Barbara Ercolano’s research focuses on understanding planetary formation.Credit: LMU Munich
“You’ll be able to breathe physics on our new campus,” says Barbara Ercolano, an astrophysicist at LMU Munich. Over the next ten years she and colleagues from across the university will move to a new, purpose-built, physics campus in the centre of the city. Bringing together research and teaching on subjects including nanotechnology, quantum and theoretical physics, astronomy and biophysics, the new campus will cement LMU Munich’s reputation as a leader in the field.
The new physical environment is intended to encourage the kinds of social interactions that spark creativity and insights. “Both staff and students will benefit from the kind of informal conversations that lead to new ideas,” says Ercolano.
Her research focuses on planet formation, and on understanding the conditions that produced the wealth and diversity of planetary systems in our galaxy. “We run large-scale computer simulations of the birth environments of planetary systems and compare the results with observations from, for example, ALMA (the Atacama Large Millimeter Array in northern Chile),” she explains.
After a star is born from interstellar clouds, the leftover gas and dust forms a disc around the star, from which planets may form. The process of planet formation is strongly influenced by the dynamics of dust and gas in the disc, as well as by the irradiation from the young star. “Over a million years or so, planets form from the continuous collision of dust particles,” Ercolano says.
This research aims to help determine the conditions required to form a habitable planet like Earth. “Life emergence may not be that hard, but maintaining the conditions for life to persist and evolve is very difficult,” she adds.
Science of the small
LMU Munich’s new physics campus will border the largest urban park in Europe, the Englischer Garten. Work is well under way, and the new site opened its first building last year. This Nano-Institute, largely funded by the Bavarian government’s green energy initiative SolTech, offers state-of-the-art facilities to help scientists find ways to harness the unique properties of nanomaterials, with a focus on photonics and energy sciences at the nanoscale.
Stefan Maier’s team is researching how light interacts with nanostructures.Credit: LMU Munich
“The institute includes cleanrooms, chemical synthesis facilities, and a large variety of characterization laboratories, with laser facilities spanning from the UV to the terahertz,” says nanophotonics researcher Stefan Maier, who moved to LMU in 2018 after a decade at Imperial College London. “LMU’s Physics Department is probably one of the most exciting places in Europe at the moment,” he adds.

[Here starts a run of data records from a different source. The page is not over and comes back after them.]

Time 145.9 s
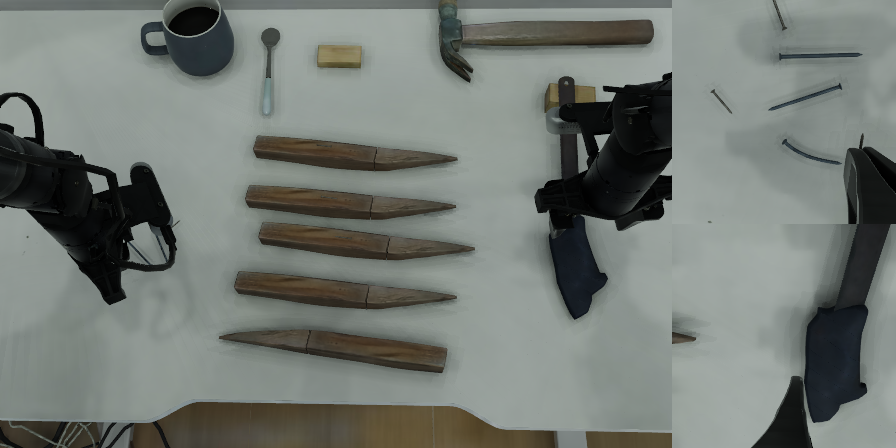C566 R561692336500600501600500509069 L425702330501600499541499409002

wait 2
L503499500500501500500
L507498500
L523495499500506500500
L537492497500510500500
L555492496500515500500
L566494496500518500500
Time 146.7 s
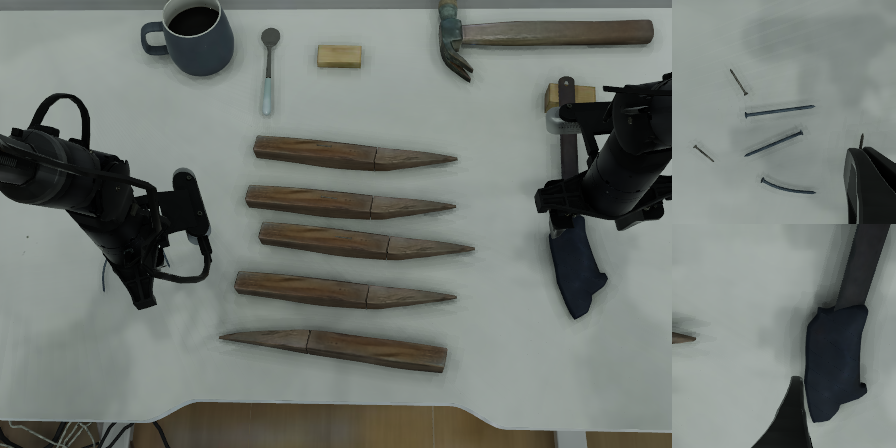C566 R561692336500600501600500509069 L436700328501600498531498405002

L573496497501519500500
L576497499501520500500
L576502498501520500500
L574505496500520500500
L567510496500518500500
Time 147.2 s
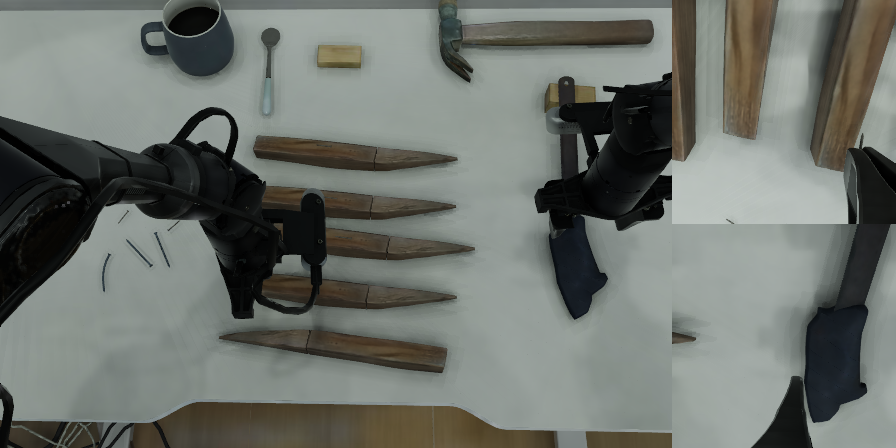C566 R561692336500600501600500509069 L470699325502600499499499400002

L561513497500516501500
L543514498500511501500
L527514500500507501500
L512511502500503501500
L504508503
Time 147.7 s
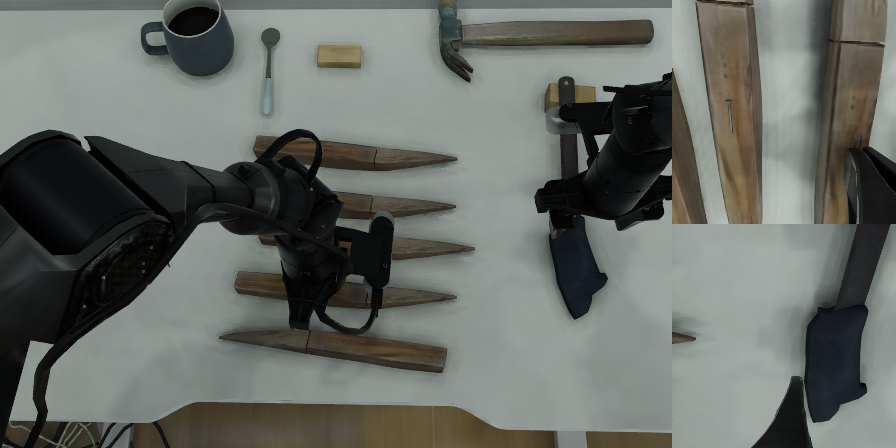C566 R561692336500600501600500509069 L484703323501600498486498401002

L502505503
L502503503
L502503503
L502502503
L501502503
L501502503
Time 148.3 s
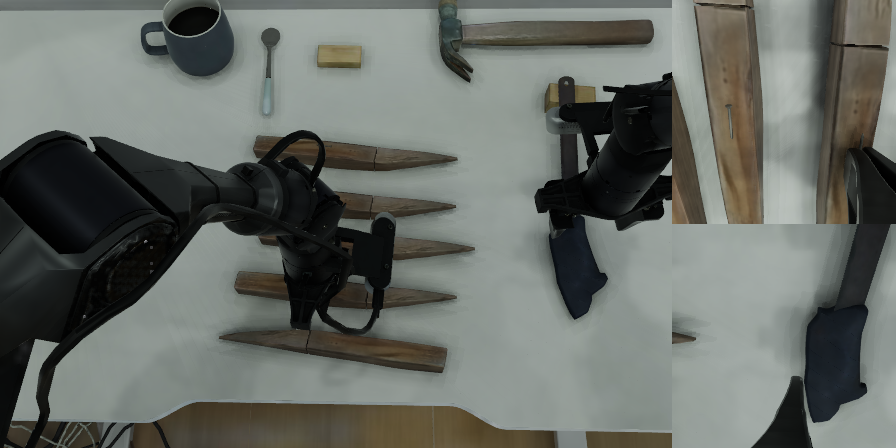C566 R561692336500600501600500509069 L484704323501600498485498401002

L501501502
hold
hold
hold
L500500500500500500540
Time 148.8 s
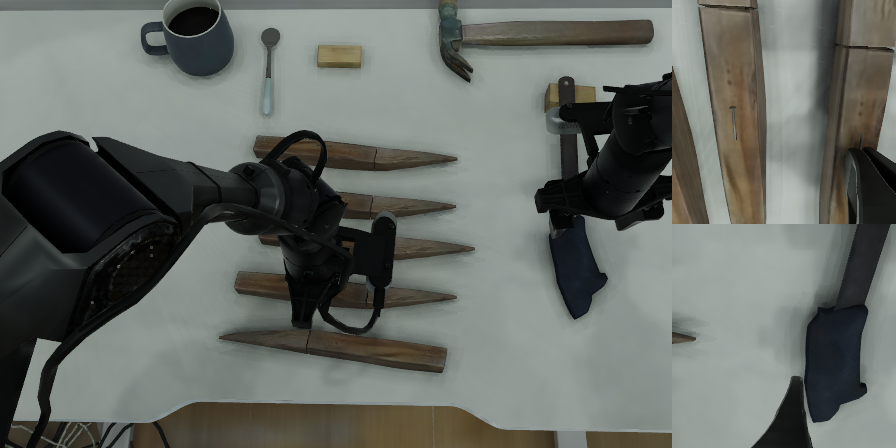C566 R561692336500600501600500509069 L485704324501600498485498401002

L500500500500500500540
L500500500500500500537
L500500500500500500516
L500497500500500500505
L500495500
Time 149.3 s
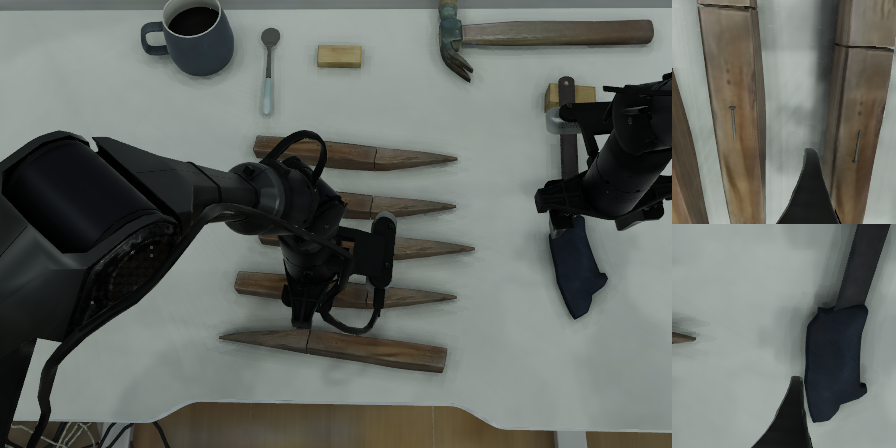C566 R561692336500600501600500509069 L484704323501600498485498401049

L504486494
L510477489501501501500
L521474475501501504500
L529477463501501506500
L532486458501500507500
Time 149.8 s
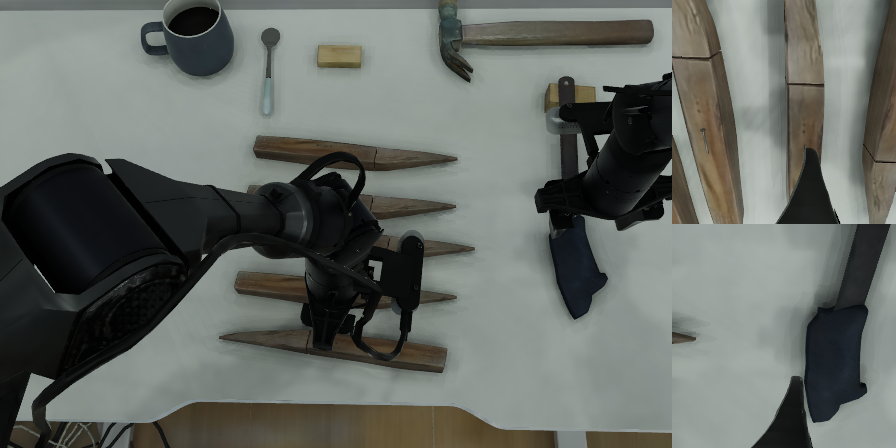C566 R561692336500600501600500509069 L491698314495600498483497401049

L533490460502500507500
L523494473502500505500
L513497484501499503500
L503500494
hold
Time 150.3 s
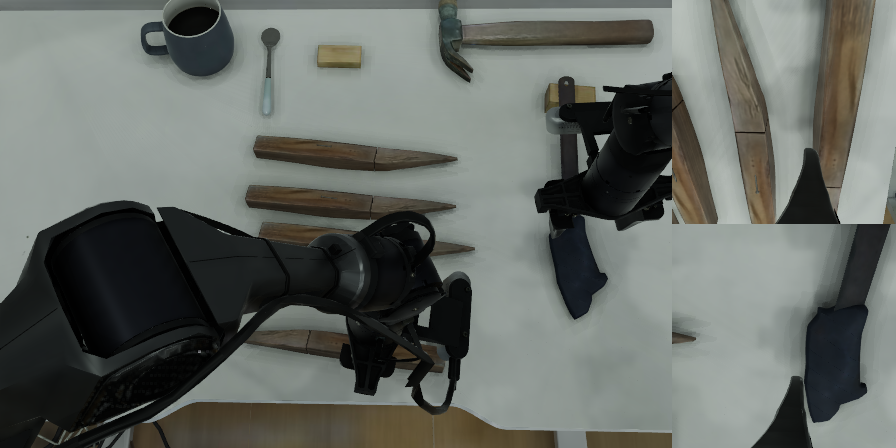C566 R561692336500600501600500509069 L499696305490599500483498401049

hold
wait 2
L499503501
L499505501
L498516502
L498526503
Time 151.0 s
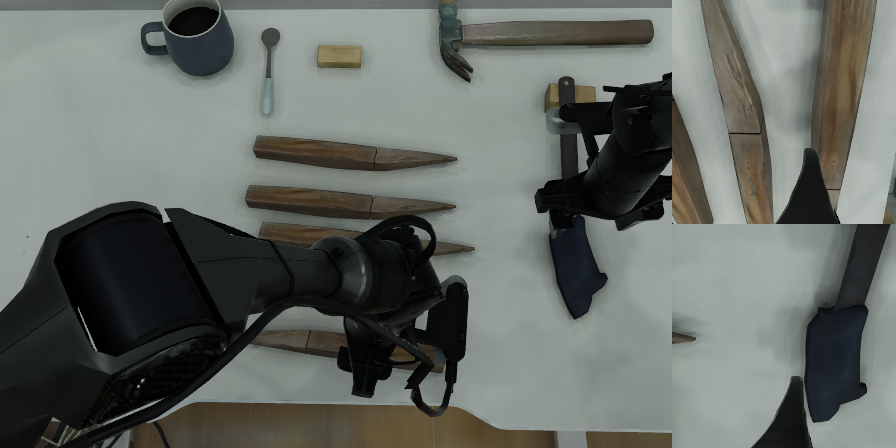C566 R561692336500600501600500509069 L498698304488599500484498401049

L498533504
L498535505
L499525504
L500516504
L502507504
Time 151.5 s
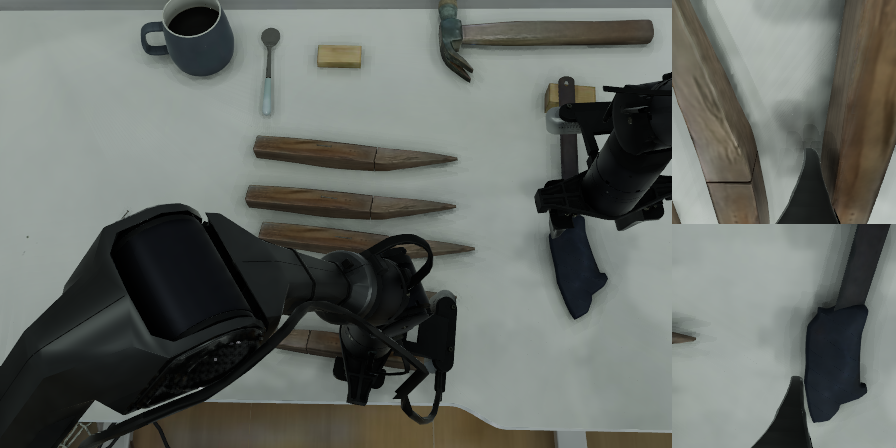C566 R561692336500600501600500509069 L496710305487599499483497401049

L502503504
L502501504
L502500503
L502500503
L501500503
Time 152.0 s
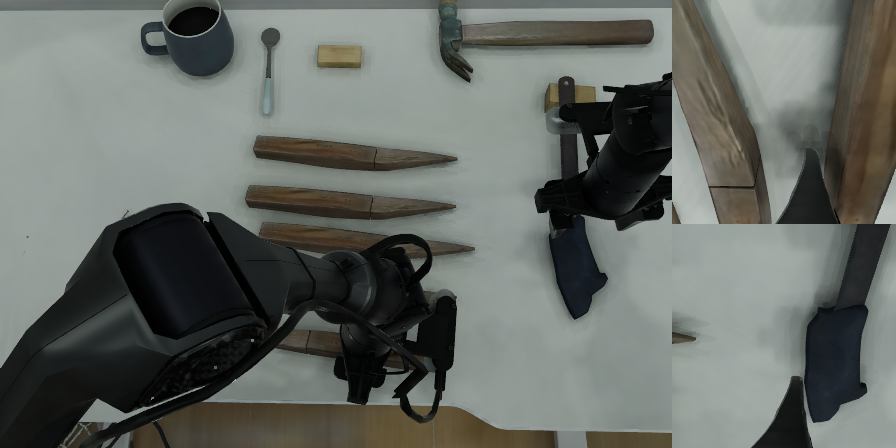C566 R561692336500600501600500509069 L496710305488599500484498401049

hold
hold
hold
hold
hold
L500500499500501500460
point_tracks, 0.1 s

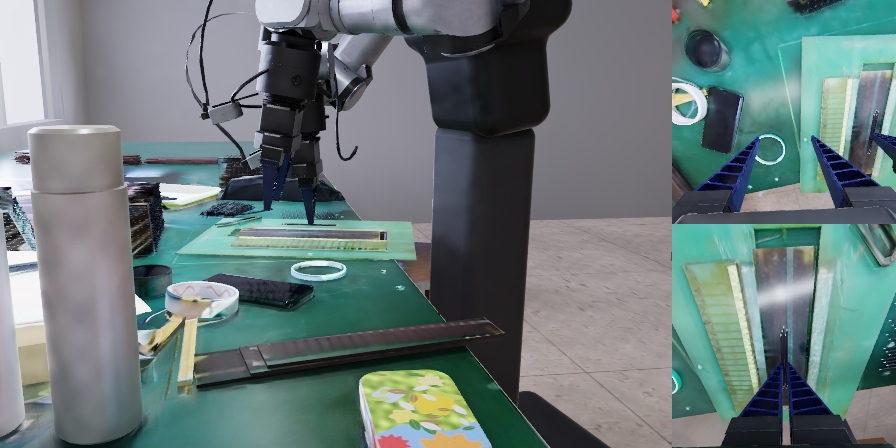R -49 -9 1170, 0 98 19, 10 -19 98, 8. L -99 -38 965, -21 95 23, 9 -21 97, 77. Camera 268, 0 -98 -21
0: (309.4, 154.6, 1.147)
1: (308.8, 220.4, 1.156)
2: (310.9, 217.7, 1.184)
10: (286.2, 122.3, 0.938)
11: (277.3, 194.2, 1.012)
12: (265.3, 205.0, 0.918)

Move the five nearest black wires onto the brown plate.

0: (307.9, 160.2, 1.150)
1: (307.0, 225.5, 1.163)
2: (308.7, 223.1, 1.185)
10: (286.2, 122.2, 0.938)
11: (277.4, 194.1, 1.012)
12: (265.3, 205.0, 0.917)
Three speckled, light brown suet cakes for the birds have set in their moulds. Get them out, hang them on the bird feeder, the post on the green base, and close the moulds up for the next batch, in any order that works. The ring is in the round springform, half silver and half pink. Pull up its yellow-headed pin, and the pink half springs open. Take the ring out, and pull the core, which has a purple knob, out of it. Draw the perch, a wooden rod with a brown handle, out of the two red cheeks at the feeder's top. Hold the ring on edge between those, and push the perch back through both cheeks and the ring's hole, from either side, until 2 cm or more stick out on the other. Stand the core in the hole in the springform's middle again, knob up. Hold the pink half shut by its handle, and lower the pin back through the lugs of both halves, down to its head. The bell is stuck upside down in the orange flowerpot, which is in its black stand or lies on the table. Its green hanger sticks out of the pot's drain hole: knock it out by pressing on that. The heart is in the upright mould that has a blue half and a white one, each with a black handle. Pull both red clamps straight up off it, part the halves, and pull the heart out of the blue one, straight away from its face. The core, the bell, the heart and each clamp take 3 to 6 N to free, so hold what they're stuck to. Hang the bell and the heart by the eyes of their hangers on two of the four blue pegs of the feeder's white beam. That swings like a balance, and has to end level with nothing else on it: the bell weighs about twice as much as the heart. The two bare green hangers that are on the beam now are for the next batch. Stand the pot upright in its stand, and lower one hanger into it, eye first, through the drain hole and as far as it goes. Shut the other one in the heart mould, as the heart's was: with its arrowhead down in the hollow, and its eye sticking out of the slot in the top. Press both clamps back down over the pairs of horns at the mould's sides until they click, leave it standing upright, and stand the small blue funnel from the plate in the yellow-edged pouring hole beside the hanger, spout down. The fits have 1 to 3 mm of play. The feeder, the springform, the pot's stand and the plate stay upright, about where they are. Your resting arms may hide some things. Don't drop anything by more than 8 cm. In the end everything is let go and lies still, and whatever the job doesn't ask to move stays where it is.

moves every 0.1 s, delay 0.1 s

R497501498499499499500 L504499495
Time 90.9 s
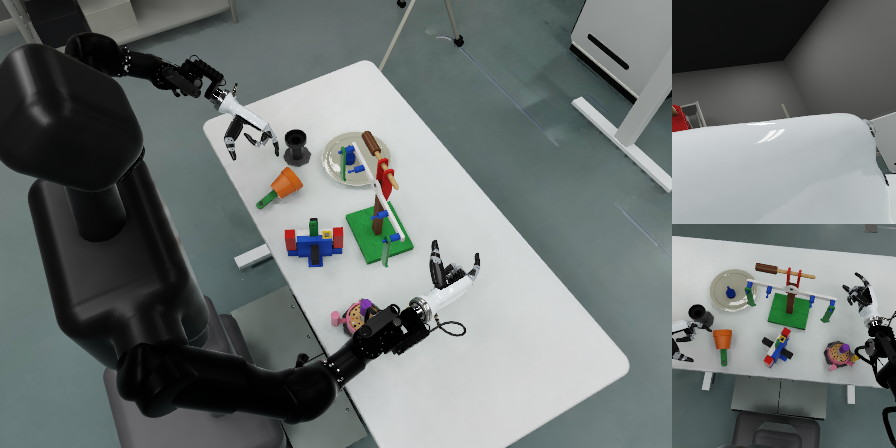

Last year, the university’s physics faculty received funding from the German Research Foundation (Deutsche Forschungsgemeinschaft, DFG) to develop three Clusters of Excellence around energy (e-conversion), quantum science and technology (MCQST) and the origins of life and the universe (ORIGINS). “This funding will consolidate long-term research programmes in these fields and further enhance the department’s international reputation,” says Maier.
Many Nobel Prize-winning physicists have studied, taught and researched at LMU, including Wilhelm Conrad Röntgen, Max von Laue, Max Planck, Werner Heisenberg and Theodor Hänsch. “The university played a key role in the development of quantum mechanics,” says Maier. “And in the 1970s, semiconductor physics and biophysics really took off here.”
Building on this legacy, his team focuses on modifying how light interacts with nanostructures. “We are working on new and efficient ways to harvest light into very small areas to enhance energy conversion,” he says. They are also exploring applications in optoelectronics and sensing technologies. His group’s latest paper in Nature Nanotechnology describes a holographic video display based on surfaces with a distinct nanostructure arrangement that greatly enhances storage capabilities.
Building for the future
The breakthroughs of the 21st century will come from cooperative and interdisciplinary research, says Maier. “There is already a very strong collaborative environment here at LMU, and we also have The Technical University of Munich (TUM) and the Max Plank Institute on our doorstep,” he adds. “Easy access to such wide-ranging expertise is particularly useful for students.”
Tapping into local expertise helps young researchers as well. Ercolano joined LMU Munich in 2010 after working in the UK and the US. Moving to Germany was not an easy decision, but she has no regrets. “The research environment in Munich is so rich. There are so many opportunities for young researchers, and LMU is incredibly supportive,” she says. Ercolano started in the UNIVERSE excellence cluster, before joining ORIGINS. “This gave me the opportunity to meet researchers in different areas of physics, and I felt I could address more complex, fundamental questions rather than being limited to those that I could approach working on my own.”
Ercolano has been teaching in English in the LMU’s master’s programme, and will start teaching a bachelor degree course in German next semester.
LMU Munich offers two bachelor's degrees and four master's degrees across a diverse range of physics topics. The master’s programmes include a 12-month research project that gives students the skills and experience they need to pursue further research in industry or academia.